I thought of my standing, American flag flying over my head, singing ‘The Star-Spangled Banner’ while Auntie Dolores cheered on and I pondered on the ridiculousness of it all. I was allowed to be flamboyant but only because I fitted the mould.

“I’m sorry to hear all this,” I offered pathetically. I knew there was little point in telling him that it would get better and that she would more than likely wake up one morning and realise that it was okay to have a gay son and that she had nothing to be embarrassed about. And then I realised how horrendous it must be for him to feel as if the very person he was was somehow embarrassing to the people who loved him most. Perhaps I was being all sappy American about it, or perhaps it was the horrors of the hangover knocking my emotions all out of kilter, but I felt tears well up in my eyes.

“It sucks,” I offered as a tear slid down my cheek.

Sam reached across the table and squeezed my hand. “As I said, it’s not there all the time. But some times are harder to deal with than others.”
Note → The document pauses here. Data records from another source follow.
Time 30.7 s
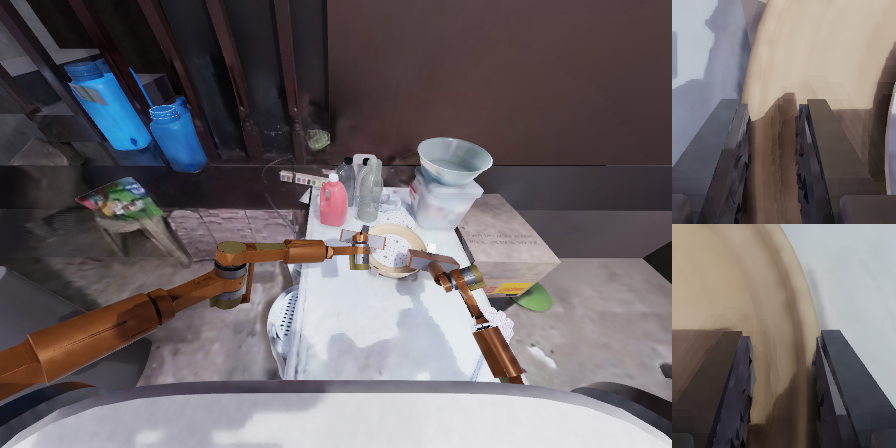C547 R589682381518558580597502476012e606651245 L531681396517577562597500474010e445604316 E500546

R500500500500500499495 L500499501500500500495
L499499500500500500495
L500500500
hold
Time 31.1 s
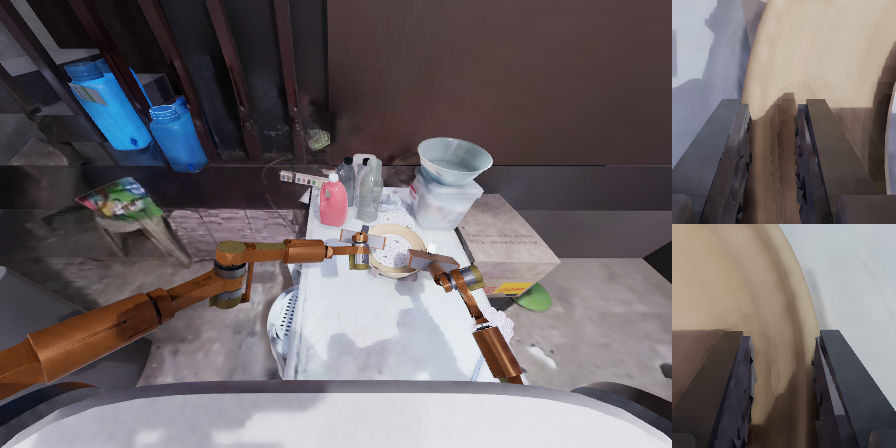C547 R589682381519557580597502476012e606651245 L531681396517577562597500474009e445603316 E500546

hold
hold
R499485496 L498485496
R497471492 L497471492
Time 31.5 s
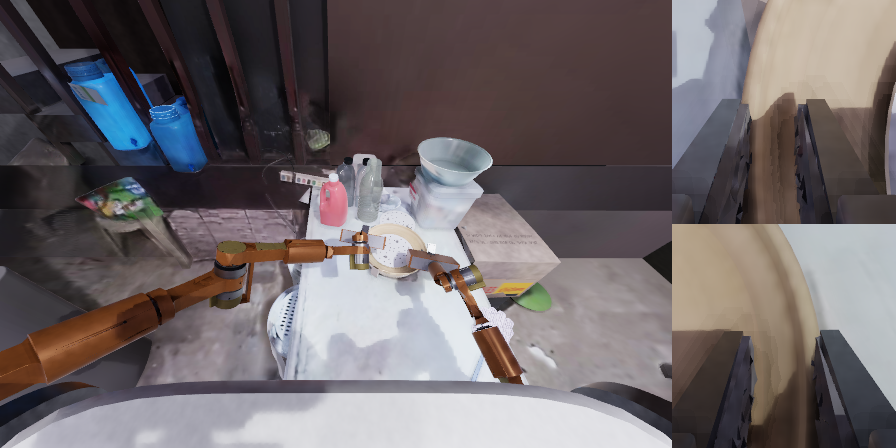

I knew even as he spoke that, while it was not there all the time, it clearly was always there at the back of his mind, no matter how hard he tried to push things back and ignore them. I knew that because I was the self-confessed queen of hiding things and pushing them to the back of my mind when I felt they were too uncomfortable to deal with. I knew why sometimes that was a necessary evil.

Drying my eyes and sipping from my coffee, I offered a wry smile. “I suppose sometimes you just learn to live with things.”

* * *

The day my father was told his cancer was terminal was the worst day of my life. It was worse in many ways than the day he died because we had to face the great big unknown entity that was preparing to say goodbye to each other. How do you do that? How do they expect you to do that? How does anyone expect you to live with the knowledge that someone you love so very intensely is going to suffer and fade out in front of your very eyes? And I was expected to keep going – to keep grinning as people came in to place their cupcake or their celebration cakes order and all the while I wanted to scream at the top of my lungs to just stop, have some respect and start believing in the cruelty of life rather than the beauty of it.